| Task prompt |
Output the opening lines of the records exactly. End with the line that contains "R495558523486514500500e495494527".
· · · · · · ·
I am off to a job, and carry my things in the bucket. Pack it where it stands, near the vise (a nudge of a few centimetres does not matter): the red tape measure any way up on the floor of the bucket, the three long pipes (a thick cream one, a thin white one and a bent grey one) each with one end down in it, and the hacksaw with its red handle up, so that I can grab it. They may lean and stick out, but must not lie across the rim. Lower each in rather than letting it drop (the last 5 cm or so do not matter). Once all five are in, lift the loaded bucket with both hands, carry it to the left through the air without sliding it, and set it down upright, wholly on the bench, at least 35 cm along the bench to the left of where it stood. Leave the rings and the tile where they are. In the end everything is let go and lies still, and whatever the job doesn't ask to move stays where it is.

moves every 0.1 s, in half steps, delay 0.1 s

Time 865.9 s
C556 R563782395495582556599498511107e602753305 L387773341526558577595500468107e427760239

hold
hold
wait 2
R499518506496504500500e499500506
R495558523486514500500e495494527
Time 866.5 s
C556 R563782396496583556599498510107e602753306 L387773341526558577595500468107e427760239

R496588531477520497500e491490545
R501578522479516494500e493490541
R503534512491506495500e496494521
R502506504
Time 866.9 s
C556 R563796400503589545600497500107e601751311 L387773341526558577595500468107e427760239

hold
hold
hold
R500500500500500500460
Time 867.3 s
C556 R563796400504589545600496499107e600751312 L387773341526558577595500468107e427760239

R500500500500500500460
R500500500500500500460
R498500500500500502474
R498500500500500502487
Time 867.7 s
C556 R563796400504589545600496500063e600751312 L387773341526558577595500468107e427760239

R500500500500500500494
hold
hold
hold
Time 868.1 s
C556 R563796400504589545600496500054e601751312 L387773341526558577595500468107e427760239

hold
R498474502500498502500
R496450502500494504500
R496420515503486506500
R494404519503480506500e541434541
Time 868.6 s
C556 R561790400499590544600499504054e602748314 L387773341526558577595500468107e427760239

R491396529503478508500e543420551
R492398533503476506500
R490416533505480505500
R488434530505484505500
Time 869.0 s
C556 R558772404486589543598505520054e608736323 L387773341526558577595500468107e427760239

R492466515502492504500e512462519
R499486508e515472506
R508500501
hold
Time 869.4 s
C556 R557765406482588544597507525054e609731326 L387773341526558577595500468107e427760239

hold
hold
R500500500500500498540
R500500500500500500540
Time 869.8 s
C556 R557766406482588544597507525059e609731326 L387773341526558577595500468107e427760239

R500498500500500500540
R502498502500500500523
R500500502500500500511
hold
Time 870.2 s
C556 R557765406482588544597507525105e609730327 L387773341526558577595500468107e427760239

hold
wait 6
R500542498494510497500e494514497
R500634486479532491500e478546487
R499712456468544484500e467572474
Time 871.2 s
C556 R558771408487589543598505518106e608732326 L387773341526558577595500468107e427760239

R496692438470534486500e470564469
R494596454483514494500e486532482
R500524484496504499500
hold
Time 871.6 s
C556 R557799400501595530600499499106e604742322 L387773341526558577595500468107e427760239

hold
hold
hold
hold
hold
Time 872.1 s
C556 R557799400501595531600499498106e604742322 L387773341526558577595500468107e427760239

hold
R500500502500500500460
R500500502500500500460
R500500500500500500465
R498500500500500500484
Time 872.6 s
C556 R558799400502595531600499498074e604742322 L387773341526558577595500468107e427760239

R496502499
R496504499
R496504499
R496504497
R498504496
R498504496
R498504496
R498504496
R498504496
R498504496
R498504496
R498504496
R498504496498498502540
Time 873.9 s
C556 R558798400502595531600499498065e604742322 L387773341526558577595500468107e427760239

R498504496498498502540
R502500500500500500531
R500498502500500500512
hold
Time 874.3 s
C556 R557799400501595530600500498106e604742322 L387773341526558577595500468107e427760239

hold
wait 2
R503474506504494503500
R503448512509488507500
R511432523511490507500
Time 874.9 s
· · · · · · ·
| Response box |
I am off to a job, and carry my things in the bucket. Pack it where it stands, near the vise (a nudge of a few centimetres does not matter): the red tape measure any way up on the floor of the bucket, the three long pipes (a thick cream one, a thin white one and a bent grey one) each with one end down in it, and the hacksaw with its red handle up, so that I can grab it. They may lean and stick out, but must not lie across the rim. Lower each in rather than letting it drop (the last 5 cm or so do not matter). Once all five are in, lift the loaded bucket with both hands, carry it to the left through the air without sliding it, and set it down upright, wholly on the bench, at least 35 cm along the bench to the left of where it stood. Leave the rings and the tile where they are. In the end everything is let go and lies still, and whatever the job doesn't ask to move stays where it is.

moves every 0.1 s, in half steps, delay 0.1 s

Time 865.9 s
C556 R563782395495582556599498511107e602753305 L387773341526558577595500468107e427760239

hold
hold
wait 2
R499518506496504500500e499500506
R495558523486514500500e495494527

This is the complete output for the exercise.